Members include a range of actors from philanthropic entities such as Wellcome Trust and Gates Foundation to public funders like European Commission and national agencies including National Institutes of Health, Research Councils UK, and Deutsche Forschungsgemeinschaft. Academic members include University of Oxford, Harvard University, Stanford University, Massachusetts Institute of Technology, Max Planck Society, CNRS, and regional consortia. Governance draws on advisory input from leaders associated with Royal Society, Academia Europaea, European University Association, Association of American Universities, and editorial organizations like Committee on Publication Ethics and International Council for Science. Decision-making processes reflect models used by International Monetary Fund boards and multistakeholder platforms such as Global Research Council.
Initiatives include piloting narrative CV formats inspired by European Research Council practices, developing indicators compatible with ORCID and Crossref metadata, and convening task forces with stakeholders from Elsevier, Springer Nature, Taylor & Francis, and nonprofit platforms like Center for Open Science and Scholarly Publishing and Academic Resources Coalition. Projects address evaluation in grant review at agencies like National Science Foundation and NIH, promotion criteria at universities including University of Cambridge and University of California, and recognition of societal impact reflected in reports to World Health Organization and United Nations agencies. The Coalition also collaborates on training modules modeled after programs by European University Association and Association of American Universities.
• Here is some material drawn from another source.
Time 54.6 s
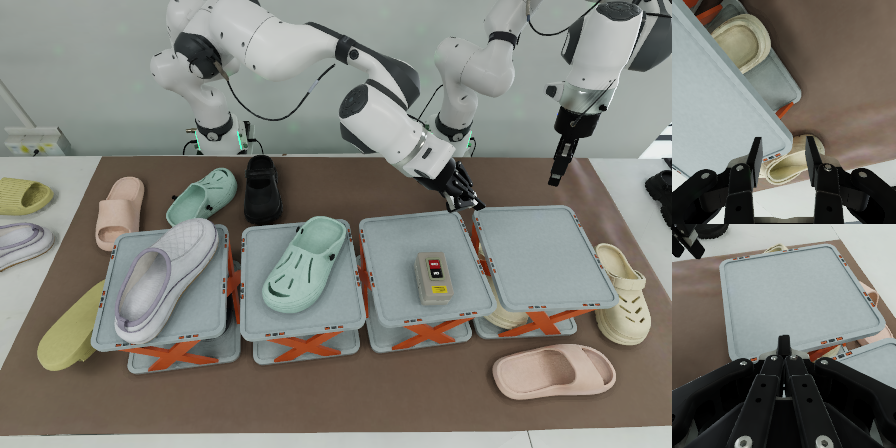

The Coalition's recommendations have influenced policy statements from funders such as Wellcome Trust, European Commission, and national research councils including Research Councils UK and Deutsche Forschungsgemeinschaft. Reception among publishers—Elsevier, Springer Nature, Wiley—and academic societies like American Association for the Advancement of Science and Royal Society has been mixed, with endorsement by some institutions (e.g., Max Planck Society) and cautious adoption by others. Scholarly debate engages commentators from Nature, Science (journal), and policy analysts at Brookings Institution and RAND Corporation. Implementation challenges mirror those discussed in reports by Organisation for Economic Co-operation and Development and UNESCO.
Funding sources combine contributions from philanthropic organizations like Wellcome Trust and Gates Foundation, grants from supranational bodies such as the European Commission and European Research Council, and institutional support from universities including Harvard University and University of Oxford. Partnerships extend to data infrastructure providers—Crossref, DataCite, ORCID, OpenAIRE—and policy networks including Global Research Council and European University Association. Collaborative workstreams sometimes involve commercial publishers Elsevier, Springer Nature, and Wiley alongside nonprofit stakeholders such as Center for Open Science.